Jim, I fought with the hair algae for about 2 years in the past. I have tried various herbivores from snails & crabs to fish & sea hares. I tried various chemicals. I tried periods of lights off, elevated magnesium, you name it! They either didn't make a difference, had directly a negative effect (for example, the algae fix chemicals had little effect on GHA but it knocked out my chaeto), or had only a temporarily positive effect followed by a negative effect (specially when livestock such as the sea hare died in the tank).
In the end, what worked for me, was to let the algae do its way until it finished the nutrients in the tank. So, I made sure the system & maintenance is good:
- good RO/DI water
- aggressive skimming
- longer lighting cycle for sump, although at that time my chaeto was overtaken by algae. But by having the algae growing faster in the sump, it competed with the one from DT
- phosphate reducing media. I ended up using bio-pellets because the lower maintenance, but a lot of folks had very good results with GFO as well
- regular WCs
- control the feeding
- control the livestock, stopped adding CUC & reduced the number of fish. I was down to about ~10 snails, ~20 crabs, 2 shrimps and 5 fish in my 125G.
- manual removal of the algae + scrubbing of the rocks
- good flow inside DT and through the sump
When the algae finally receded it even surprised me - around that time I was contemplating to throw in the towel and shut down the tank. Once I noticed that it doesn't grow as much, I continued the manual removal & then fish+CUC were finally slowly able to contain it. My livestock of snails, crabs, couple tangs and dwarf angels seemed not to like GHA unless it was very short or very soft/dying.
My last step in the fight with GHA was to scrub GHA from the sump & fuge, then refill the fuge with clean chaeto. Now chaeto grows again in my fuge.
It's been more than 3 years since my tank is algae "free". Since then I saw a few specks around one coral that is slowly recovering. I never saw them growing to more than that.

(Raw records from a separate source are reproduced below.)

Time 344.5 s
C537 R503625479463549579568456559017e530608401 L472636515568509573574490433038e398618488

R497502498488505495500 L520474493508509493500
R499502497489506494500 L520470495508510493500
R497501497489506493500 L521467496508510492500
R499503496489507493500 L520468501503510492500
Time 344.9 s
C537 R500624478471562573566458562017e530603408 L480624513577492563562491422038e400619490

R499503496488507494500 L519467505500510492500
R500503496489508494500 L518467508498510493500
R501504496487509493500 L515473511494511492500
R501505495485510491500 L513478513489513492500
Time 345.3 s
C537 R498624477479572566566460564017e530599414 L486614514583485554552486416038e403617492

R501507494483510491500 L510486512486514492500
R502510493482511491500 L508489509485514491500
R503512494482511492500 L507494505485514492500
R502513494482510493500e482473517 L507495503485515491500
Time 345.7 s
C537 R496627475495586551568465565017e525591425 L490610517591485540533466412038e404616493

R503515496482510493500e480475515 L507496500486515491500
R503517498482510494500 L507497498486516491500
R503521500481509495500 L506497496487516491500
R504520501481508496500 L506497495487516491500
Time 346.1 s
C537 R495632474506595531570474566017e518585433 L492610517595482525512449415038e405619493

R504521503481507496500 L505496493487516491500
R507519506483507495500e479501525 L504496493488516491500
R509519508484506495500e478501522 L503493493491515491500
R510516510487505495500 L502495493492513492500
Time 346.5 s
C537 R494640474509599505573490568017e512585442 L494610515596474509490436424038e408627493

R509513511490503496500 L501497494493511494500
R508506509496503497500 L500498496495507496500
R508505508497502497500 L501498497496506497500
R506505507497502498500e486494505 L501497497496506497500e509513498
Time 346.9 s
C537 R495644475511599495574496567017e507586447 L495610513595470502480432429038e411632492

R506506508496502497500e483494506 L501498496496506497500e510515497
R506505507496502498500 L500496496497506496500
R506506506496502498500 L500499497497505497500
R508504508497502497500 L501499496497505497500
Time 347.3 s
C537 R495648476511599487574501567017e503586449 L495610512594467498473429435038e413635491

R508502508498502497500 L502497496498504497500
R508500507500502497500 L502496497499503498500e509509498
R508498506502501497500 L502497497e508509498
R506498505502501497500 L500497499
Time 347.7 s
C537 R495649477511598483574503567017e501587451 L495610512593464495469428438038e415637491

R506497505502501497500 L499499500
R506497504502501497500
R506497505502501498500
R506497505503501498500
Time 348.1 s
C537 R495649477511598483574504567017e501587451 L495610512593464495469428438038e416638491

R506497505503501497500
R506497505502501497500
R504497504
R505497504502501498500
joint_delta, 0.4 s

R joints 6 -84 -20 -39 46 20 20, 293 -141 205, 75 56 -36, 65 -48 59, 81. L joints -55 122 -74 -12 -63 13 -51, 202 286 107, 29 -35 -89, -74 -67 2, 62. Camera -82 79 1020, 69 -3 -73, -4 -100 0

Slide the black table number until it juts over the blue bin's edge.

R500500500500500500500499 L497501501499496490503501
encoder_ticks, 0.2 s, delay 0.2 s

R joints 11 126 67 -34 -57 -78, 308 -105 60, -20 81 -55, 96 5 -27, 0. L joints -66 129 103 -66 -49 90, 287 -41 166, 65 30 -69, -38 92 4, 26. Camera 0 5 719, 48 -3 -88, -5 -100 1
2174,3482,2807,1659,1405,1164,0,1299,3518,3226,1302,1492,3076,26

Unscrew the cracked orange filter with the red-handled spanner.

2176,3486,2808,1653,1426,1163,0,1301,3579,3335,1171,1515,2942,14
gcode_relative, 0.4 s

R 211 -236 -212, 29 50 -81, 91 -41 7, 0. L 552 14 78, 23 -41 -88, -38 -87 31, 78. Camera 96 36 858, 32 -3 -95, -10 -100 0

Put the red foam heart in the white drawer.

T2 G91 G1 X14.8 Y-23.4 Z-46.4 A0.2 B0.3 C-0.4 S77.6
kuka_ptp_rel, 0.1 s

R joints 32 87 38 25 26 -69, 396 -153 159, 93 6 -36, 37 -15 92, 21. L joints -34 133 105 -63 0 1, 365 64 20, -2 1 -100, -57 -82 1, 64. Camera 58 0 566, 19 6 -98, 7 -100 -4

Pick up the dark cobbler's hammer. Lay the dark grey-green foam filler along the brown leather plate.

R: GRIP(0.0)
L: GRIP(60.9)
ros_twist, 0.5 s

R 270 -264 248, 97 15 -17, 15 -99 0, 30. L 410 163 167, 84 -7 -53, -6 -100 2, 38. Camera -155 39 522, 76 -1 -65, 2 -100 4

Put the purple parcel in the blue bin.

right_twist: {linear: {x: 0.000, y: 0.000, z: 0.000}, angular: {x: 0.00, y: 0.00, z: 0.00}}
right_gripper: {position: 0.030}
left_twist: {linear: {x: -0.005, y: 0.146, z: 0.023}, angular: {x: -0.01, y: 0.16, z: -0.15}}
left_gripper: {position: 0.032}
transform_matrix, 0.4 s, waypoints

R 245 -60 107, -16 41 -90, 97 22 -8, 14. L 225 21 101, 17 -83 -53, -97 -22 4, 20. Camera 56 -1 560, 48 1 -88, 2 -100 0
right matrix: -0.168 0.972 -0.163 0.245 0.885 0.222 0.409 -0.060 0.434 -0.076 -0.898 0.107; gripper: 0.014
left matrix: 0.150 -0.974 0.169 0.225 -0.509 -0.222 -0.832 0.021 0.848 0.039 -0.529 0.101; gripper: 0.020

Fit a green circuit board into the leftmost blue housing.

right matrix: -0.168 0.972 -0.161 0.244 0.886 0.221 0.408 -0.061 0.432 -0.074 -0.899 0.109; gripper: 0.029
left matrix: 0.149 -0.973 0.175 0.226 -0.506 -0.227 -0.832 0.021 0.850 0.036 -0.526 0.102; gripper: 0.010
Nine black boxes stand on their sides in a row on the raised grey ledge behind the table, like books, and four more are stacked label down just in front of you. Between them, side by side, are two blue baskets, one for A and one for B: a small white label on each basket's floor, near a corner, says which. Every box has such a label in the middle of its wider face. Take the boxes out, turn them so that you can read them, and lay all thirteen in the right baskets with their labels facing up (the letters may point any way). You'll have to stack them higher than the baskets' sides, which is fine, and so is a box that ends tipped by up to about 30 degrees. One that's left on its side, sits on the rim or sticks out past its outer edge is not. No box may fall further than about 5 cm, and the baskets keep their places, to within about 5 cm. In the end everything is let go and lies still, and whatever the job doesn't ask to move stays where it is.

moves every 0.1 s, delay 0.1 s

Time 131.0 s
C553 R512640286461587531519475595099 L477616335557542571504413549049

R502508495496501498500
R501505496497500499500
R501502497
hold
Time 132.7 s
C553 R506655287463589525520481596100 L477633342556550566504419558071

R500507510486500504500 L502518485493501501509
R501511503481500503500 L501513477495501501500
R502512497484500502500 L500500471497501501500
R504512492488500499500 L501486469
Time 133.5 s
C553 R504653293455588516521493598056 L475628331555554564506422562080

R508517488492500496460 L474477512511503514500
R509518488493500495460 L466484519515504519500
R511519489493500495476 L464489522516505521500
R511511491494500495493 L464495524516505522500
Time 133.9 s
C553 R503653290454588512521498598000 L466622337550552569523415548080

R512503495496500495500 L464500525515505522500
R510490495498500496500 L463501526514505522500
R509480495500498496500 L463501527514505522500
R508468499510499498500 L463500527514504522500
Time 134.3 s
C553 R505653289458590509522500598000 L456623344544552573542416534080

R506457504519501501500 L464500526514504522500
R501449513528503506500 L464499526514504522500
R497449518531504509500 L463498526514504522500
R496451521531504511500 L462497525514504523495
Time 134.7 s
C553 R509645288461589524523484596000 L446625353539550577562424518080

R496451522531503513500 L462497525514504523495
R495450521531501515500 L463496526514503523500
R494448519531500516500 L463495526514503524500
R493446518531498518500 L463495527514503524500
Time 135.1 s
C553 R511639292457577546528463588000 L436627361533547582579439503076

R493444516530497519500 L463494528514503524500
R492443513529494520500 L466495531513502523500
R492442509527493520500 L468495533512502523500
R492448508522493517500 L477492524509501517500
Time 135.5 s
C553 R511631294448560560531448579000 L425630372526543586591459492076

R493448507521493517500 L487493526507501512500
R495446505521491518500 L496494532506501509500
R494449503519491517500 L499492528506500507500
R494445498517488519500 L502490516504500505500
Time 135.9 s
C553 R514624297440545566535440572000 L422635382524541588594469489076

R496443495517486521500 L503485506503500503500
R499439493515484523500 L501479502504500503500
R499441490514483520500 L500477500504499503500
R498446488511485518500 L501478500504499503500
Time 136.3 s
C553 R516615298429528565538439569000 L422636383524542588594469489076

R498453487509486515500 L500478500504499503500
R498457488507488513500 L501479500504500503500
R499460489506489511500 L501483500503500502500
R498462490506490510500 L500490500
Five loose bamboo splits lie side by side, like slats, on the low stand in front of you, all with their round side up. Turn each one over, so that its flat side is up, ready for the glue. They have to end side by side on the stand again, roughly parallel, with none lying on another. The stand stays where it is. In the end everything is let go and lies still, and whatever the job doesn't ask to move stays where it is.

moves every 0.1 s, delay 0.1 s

From the earlier posts in the thread, I see you pretty much doing the same maintenance as I enumerated above. IMO, that's the right way to get rid of GHA. The reef keeping article posted by
@Judah001 is also very good & makes similar points. Continue on this path, let the algae consume the excess nutrients from your tank and you'll succeed in get rid of it. It takes time though, arm yourself with plenty of patience.